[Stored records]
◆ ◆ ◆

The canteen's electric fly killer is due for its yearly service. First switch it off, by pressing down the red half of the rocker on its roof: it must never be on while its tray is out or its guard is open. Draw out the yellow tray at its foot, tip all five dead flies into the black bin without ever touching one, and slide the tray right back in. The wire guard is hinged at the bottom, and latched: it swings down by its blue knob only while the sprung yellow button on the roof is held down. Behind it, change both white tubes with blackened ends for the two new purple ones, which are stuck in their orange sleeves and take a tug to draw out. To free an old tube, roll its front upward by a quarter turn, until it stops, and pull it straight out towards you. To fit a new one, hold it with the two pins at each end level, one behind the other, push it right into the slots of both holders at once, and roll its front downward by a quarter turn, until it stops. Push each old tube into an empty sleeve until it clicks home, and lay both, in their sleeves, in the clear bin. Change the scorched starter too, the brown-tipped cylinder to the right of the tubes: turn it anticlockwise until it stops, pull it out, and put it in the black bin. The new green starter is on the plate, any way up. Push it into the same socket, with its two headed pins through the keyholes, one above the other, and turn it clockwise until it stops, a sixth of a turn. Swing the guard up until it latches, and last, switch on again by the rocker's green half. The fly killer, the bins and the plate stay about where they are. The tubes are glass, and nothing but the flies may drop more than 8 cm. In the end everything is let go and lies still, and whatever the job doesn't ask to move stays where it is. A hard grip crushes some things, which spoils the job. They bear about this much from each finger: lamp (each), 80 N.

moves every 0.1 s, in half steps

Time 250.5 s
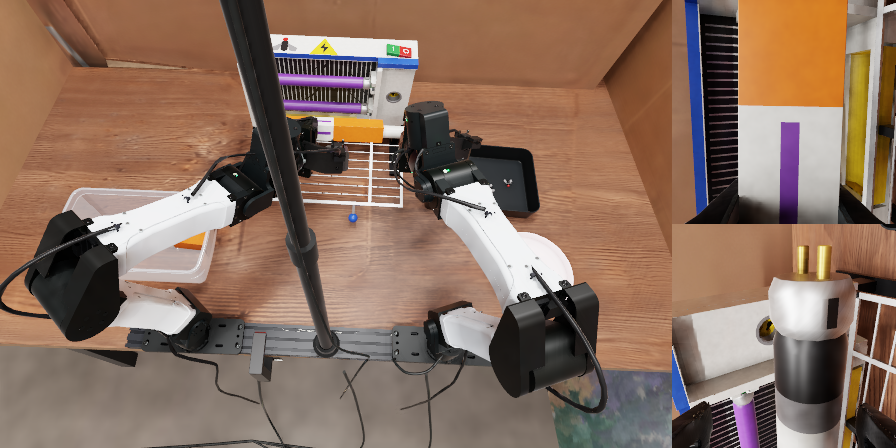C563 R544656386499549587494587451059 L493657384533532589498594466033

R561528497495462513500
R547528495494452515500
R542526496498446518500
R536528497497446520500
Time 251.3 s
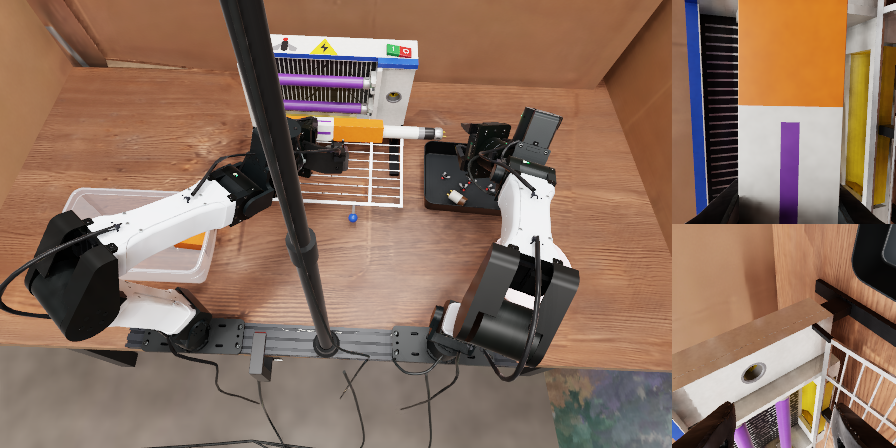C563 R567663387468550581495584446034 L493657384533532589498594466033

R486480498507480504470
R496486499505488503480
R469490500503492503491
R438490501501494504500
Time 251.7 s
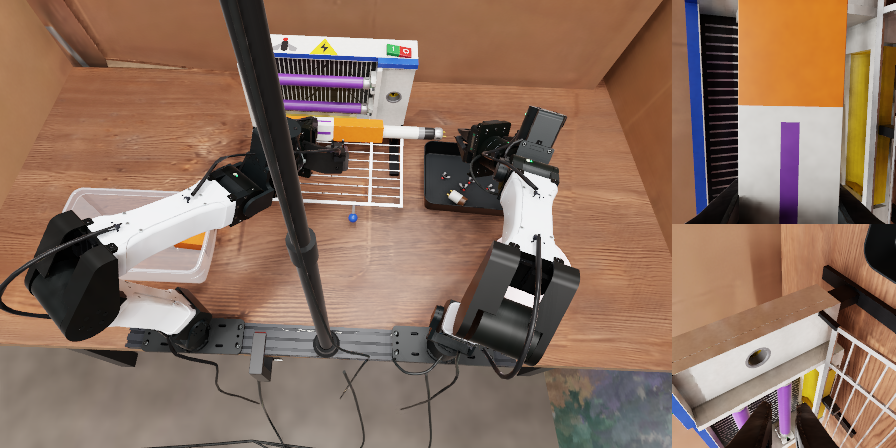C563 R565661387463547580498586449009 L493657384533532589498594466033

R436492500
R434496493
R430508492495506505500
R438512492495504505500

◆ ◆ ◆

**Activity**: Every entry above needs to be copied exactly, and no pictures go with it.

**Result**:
The canteen's electric fly killer is due for its yearly service. First switch it off, by pressing down the red half of the rocker on its roof: it must never be on while its tray is out or its guard is open. Draw out the yellow tray at its foot, tip all five dead flies into the black bin without ever touching one, and slide the tray right back in. The wire guard is hinged at the bottom, and latched: it swings down by its blue knob only while the sprung yellow button on the roof is held down. Behind it, change both white tubes with blackened ends for the two new purple ones, which are stuck in their orange sleeves and take a tug to draw out. To free an old tube, roll its front upward by a quarter turn, until it stops, and pull it straight out towards you. To fit a new one, hold it with the two pins at each end level, one behind the other, push it right into the slots of both holders at once, and roll its front downward by a quarter turn, until it stops. Push each old tube into an empty sleeve until it clicks home, and lay both, in their sleeves, in the clear bin. Change the scorched starter too, the brown-tipped cylinder to the right of the tubes: turn it anticlockwise until it stops, pull it out, and put it in the black bin. The new green starter is on the plate, any way up. Push it into the same socket, with its two headed pins through the keyholes, one above the other, and turn it clockwise until it stops, a sixth of a turn. Swing the guard up until it latches, and last, switch on again by the rocker's green half. The fly killer, the bins and the plate stay about where they are. The tubes are glass, and nothing but the flies may drop more than 8 cm. In the end everything is let go and lies still, and whatever the job doesn't ask to move stays where it is. A hard grip crushes some things, which spoils the job. They bear about this much from each finger: lamp (each), 80 N.

moves every 0.1 s, in half steps

Time 250.5 s
C563 R544656386499549587494587451059 L493657384533532589498594466033

R561528497495462513500
R547528495494452515500
R542526496498446518500
R536528497497446520500
Time 251.3 s
C563 R567663387468550581495584446034 L493657384533532589498594466033

R486480498507480504470
R496486499505488503480
R469490500503492503491
R438490501501494504500
Time 251.7 s
C563 R565661387463547580498586449009 L493657384533532589498594466033

R436492500
R434496493
R430508492495506505500
R438512492495504505500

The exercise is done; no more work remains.